The ink's still running in her blood, with Lampanelli helpfully suggesting questions, instructing me as to when to use a hyphen with compound modifiers and insisting I research the RIT controversy.
I looked it up, and she was correct. While promoting her show last year, and informed by Brother Wease during a radio interview that there were many deaf students at RIT, she said, "Don't you think deaf students could be maybe just retarded, and they're trying to sneak by saying they're deaf?"
Lampanelli remains unrepentant. In fact, she repeated the comment to me last week, adding, "That was my first protest ever. Which, of course, made ticket sales go through the roof."
Lampanelli also noted that, for a performer who relies on telling jokes and selling CDs, deaf people are "not exactly my target audience."
Interviewing comics is a tough job.
You never know if you're getting their show or the real person.
I pointed out to Lampanelli that the late George Carlin, who I interviewed several times, was always very serious on the phone. Lampanelli agreed. "All comics are, Dude."
Now she thinks my name is Dude.
"When you see Don Rickles and Howard Stern in a diner," she says, inadvertently or not naming two comics who seem to be her primary influences, "they're not in there yelling at the Puerto Rican cooks. That's their stage thing, it's not their persona. They don't do that in real life. I have to sell some tickets."
If saying offensive things during a 20-minute phone interview is marketing, Lampanelli's show should be a sellout. She's funny, although some of the stereotypes she chooses feel more dated than illuminating. Asked about Barack Obama: "We can look forward to some change," she says. "because that's what America needs, another black man asking for change." Also somehow coming up was Hitler: "He was well-intended," Lampanelli says, trying to amp the anger. "Please put that in."
OK, done.
Sometimes she gets away with it because so often Lampanelli is her own target.
"I have no passionate feelings about anything except myself," she says. She's writing an autobiography, and agrees that many comics seem to have self-esteem issues. "I'm a freaking nightmare," she says. "A co-dependent who yells at people. And I'm terrible in bed, too."
Lampanelli says she's been in rehab three times, twice for over-eating. Maybe it's working. She says she's lost 30 pounds. That is, she adds in her unrelenting style, "thin enough to date white guys."
While life's not yet grand, "I'm inching toward it," she says. "I'm no longer dating horrible guys. I'm just dating bad guys. I'm no longer eating emotionally."
How did she land on this uninhibited style? Encounters, like the one seven years ago at a comedy club in New York City. "A guy in a wheelchair told me, 'Don't be afraid to make fun of me, just because I'm in a wheelchair,'" Lampanelli says. And writing for weekly arts magazines, "that's where I learned to be free with vocalization techniques. By the time I was age 37, I let it all fly."
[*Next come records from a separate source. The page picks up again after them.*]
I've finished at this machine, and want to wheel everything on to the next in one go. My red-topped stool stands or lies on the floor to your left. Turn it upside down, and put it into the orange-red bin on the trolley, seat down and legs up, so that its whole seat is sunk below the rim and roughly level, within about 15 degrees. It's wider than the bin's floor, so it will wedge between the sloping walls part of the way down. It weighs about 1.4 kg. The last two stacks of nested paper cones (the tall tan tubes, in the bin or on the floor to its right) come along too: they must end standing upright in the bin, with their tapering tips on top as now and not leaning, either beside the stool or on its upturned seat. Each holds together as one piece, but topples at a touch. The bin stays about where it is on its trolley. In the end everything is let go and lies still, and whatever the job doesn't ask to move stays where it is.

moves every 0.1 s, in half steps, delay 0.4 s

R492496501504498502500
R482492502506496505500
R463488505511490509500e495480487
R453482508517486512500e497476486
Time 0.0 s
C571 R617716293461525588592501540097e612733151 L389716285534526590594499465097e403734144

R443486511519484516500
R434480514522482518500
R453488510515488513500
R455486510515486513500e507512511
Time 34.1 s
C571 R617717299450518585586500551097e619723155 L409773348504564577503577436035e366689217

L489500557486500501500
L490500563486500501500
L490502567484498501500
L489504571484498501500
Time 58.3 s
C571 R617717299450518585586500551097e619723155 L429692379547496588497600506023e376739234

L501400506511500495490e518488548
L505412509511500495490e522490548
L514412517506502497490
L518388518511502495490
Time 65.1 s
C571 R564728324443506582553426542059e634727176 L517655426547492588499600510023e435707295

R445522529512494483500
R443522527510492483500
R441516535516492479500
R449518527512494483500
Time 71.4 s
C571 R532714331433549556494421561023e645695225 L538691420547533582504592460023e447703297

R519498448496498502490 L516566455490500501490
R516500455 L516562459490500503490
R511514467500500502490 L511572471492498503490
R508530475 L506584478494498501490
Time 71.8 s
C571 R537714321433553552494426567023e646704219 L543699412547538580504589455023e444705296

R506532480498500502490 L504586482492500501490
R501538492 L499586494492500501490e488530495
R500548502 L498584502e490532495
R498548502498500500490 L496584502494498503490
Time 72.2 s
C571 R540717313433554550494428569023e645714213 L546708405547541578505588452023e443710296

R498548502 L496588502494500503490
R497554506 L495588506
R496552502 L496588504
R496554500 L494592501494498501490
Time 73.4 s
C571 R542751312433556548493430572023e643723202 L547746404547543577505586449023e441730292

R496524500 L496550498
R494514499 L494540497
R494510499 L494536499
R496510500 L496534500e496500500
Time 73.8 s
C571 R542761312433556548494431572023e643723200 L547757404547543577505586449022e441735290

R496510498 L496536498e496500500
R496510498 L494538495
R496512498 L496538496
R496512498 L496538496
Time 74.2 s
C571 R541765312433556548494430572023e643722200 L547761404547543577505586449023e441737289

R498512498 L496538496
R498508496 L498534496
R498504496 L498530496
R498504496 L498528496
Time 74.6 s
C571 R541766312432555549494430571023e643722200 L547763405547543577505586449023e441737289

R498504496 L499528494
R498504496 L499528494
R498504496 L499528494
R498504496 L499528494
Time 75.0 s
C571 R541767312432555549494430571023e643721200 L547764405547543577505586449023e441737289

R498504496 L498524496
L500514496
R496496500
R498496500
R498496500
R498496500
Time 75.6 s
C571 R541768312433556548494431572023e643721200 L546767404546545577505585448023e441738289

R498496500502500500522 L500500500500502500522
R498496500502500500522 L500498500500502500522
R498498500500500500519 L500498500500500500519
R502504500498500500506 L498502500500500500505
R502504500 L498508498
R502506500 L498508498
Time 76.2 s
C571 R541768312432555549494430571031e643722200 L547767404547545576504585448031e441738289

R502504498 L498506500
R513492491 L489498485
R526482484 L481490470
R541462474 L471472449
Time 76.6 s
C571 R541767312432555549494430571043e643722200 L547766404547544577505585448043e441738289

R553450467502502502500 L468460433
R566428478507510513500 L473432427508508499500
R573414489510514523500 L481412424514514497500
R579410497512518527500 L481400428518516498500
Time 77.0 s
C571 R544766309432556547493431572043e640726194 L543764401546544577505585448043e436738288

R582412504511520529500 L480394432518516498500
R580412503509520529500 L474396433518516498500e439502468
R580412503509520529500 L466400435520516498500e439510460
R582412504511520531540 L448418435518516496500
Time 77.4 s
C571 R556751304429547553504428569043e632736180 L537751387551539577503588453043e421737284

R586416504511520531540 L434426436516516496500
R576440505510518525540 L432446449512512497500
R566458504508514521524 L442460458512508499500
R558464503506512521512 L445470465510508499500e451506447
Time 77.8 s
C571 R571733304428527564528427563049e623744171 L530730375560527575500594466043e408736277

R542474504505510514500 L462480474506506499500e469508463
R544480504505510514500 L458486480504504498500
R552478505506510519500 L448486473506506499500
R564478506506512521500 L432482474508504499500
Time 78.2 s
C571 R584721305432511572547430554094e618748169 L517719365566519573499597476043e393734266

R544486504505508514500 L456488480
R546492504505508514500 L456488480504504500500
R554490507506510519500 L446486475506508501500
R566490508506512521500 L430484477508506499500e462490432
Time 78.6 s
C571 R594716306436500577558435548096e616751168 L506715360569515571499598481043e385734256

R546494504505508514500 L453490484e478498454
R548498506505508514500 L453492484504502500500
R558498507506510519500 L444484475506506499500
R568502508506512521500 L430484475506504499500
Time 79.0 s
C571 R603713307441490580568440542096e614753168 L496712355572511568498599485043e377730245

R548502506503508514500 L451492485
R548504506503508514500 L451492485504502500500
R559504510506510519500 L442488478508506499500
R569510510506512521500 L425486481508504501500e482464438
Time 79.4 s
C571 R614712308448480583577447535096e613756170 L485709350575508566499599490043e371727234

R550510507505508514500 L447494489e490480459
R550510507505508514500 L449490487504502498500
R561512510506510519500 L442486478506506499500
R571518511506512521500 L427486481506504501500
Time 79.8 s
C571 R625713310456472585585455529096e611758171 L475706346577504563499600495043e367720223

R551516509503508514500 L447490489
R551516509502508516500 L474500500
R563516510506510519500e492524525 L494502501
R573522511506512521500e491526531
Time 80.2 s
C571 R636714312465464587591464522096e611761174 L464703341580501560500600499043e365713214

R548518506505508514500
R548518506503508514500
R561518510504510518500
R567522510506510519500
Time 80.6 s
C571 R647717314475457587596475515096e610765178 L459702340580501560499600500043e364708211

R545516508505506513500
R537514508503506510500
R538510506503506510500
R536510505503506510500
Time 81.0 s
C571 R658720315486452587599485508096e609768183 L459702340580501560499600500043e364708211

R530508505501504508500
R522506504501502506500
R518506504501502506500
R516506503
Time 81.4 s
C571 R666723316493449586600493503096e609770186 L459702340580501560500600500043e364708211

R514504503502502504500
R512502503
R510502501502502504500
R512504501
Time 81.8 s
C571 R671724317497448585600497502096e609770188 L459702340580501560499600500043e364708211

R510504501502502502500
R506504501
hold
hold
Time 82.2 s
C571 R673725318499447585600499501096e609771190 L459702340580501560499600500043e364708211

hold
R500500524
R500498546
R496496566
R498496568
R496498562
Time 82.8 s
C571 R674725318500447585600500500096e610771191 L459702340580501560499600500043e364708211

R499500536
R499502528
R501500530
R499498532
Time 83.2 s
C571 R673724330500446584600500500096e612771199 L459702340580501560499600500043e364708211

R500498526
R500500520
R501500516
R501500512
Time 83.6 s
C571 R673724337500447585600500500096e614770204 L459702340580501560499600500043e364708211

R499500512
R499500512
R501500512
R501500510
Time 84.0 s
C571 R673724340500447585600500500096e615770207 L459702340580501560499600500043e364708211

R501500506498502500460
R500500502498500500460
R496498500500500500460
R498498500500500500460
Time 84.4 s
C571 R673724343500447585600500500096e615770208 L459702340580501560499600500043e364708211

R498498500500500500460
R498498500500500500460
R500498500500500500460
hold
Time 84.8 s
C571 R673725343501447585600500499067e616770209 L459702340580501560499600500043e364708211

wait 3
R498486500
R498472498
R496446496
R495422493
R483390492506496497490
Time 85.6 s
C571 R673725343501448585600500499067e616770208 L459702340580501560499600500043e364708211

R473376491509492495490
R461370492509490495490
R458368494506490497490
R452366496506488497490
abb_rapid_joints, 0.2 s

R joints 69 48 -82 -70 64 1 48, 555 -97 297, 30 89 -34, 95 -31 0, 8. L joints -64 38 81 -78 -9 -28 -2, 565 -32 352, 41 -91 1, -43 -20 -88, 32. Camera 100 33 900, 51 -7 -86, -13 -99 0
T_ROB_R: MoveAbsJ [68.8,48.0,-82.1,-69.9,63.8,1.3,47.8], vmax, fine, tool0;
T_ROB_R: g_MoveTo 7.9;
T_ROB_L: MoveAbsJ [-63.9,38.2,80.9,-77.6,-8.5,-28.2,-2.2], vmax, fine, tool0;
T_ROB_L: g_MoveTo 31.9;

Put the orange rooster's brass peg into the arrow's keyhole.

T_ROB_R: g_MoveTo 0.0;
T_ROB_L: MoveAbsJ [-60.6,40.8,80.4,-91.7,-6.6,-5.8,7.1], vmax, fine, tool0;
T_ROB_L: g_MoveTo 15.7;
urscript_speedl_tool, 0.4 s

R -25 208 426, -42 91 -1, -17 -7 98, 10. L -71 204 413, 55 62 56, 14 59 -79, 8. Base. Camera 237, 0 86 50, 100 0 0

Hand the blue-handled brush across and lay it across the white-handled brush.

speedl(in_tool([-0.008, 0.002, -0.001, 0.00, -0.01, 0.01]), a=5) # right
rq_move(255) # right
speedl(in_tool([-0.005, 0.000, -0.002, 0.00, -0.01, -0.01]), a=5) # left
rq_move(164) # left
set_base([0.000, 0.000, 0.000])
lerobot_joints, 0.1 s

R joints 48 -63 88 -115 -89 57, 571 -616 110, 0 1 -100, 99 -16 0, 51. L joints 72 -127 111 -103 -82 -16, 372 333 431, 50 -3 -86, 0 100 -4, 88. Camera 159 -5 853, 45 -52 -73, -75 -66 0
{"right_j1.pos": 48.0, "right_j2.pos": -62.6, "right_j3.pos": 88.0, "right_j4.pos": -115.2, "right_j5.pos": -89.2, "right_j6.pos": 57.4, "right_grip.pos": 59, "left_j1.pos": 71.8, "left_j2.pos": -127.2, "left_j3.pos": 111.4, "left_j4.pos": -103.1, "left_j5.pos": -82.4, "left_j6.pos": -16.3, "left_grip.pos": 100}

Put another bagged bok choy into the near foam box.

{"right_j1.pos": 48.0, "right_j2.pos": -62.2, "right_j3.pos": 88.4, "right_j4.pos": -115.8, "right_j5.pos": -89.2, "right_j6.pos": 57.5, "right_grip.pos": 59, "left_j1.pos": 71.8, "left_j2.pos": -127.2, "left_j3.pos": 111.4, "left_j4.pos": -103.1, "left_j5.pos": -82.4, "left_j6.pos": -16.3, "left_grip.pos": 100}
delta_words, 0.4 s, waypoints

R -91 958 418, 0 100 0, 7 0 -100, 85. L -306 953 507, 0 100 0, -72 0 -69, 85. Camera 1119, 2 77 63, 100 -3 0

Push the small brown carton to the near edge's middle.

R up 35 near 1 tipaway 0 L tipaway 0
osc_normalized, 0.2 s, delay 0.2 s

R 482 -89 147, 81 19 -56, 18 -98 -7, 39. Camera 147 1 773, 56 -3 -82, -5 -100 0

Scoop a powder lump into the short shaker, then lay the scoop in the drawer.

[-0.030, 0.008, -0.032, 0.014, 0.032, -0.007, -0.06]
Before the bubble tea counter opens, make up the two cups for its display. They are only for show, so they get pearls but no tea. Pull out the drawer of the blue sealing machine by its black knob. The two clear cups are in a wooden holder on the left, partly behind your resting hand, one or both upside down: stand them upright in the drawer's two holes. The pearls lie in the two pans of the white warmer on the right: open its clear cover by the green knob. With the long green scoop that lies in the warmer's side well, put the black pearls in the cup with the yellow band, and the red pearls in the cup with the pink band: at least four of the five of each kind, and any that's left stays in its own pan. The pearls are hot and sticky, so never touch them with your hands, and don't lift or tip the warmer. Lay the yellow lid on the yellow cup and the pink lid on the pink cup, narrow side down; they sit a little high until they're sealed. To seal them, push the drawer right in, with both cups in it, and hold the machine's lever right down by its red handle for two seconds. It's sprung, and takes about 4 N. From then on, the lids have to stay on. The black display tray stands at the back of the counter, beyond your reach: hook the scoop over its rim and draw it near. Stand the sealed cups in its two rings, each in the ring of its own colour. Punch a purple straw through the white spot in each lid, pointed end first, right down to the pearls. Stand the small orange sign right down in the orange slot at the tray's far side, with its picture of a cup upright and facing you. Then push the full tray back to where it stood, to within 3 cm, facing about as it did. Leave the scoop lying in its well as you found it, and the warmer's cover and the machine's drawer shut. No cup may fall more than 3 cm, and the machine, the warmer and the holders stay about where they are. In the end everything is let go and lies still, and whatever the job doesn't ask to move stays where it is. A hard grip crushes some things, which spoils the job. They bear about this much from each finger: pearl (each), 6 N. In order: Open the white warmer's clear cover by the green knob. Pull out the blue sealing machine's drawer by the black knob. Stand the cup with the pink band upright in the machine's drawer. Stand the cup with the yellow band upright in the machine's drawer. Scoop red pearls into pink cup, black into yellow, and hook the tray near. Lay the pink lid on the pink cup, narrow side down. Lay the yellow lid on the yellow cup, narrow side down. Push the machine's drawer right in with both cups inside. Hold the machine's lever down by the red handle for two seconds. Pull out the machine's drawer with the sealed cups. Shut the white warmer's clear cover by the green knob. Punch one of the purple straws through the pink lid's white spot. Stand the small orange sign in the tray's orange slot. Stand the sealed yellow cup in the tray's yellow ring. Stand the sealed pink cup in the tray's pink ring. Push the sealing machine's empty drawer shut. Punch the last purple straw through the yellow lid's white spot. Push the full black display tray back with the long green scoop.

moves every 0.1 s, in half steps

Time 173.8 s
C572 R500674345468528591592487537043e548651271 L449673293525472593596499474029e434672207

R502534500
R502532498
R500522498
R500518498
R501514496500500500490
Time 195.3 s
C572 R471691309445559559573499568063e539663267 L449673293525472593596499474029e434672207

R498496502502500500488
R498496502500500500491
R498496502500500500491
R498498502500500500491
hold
Even the n-word. Taboo for all except rappers. Just ask Michael Richards. "I used to say that's the one word I don't say," Lampanelli says. "But then I decided, 'If you can't say every word, you can't say any word.'"
I can't say I understand the logic there. But in a defense that seems a little more familiar, Lampanelli also suggests, "Anybody who really believes the freaking stereotypes is freaking stupid."
Perhaps, although Lampanelli certainly won't be turning away any stupid people who buy a ticket. You may be smart enough to laugh, but we've also learned that there are plenty of stupid people out there who could take her stereotypes as gospel.